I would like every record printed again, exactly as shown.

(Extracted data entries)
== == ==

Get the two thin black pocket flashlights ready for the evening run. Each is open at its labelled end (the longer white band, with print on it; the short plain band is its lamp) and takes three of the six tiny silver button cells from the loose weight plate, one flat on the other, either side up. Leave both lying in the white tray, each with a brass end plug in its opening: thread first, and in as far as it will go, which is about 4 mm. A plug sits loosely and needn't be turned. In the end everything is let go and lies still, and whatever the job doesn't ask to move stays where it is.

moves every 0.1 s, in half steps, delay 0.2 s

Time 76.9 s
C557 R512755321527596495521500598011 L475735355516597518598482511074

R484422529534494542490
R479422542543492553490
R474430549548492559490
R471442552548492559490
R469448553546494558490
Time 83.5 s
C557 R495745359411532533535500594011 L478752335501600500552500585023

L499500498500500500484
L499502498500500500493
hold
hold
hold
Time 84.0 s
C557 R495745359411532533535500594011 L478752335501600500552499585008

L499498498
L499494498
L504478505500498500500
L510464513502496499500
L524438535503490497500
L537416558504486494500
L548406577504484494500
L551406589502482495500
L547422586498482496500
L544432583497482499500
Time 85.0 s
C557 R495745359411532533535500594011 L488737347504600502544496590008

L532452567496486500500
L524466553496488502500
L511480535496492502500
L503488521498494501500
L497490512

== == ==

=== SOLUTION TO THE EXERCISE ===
Get the two thin black pocket flashlights ready for the evening run. Each is open at its labelled end (the longer white band, with print on it; the short plain band is its lamp) and takes three of the six tiny silver button cells from the loose weight plate, one flat on the other, either side up. Leave both lying in the white tray, each with a brass end plug in its opening: thread first, and in as far as it will go, which is about 4 mm. A plug sits loosely and needn't be turned. In the end everything is let go and lies still, and whatever the job doesn't ask to move stays where it is.

moves every 0.1 s, in half steps, delay 0.2 s

Time 76.9 s
C557 R512755321527596495521500598011 L475735355516597518598482511074

R484422529534494542490
R479422542543492553490
R474430549548492559490
R471442552548492559490
R469448553546494558490
Time 83.5 s
C557 R495745359411532533535500594011 L478752335501600500552500585023

L499500498500500500484
L499502498500500500493
hold
hold
hold
Time 84.0 s
C557 R495745359411532533535500594011 L478752335501600500552499585008

L499498498
L499494498
L504478505500498500500
L510464513502496499500
L524438535503490497500
L537416558504486494500
L548406577504484494500
L551406589502482495500
L547422586498482496500
L544432583497482499500
Time 85.0 s
C557 R495745359411532533535500594011 L488737347504600502544496590008

L532452567496486500500
L524466553496488502500
L511480535496492502500
L503488521498494501500
L497490512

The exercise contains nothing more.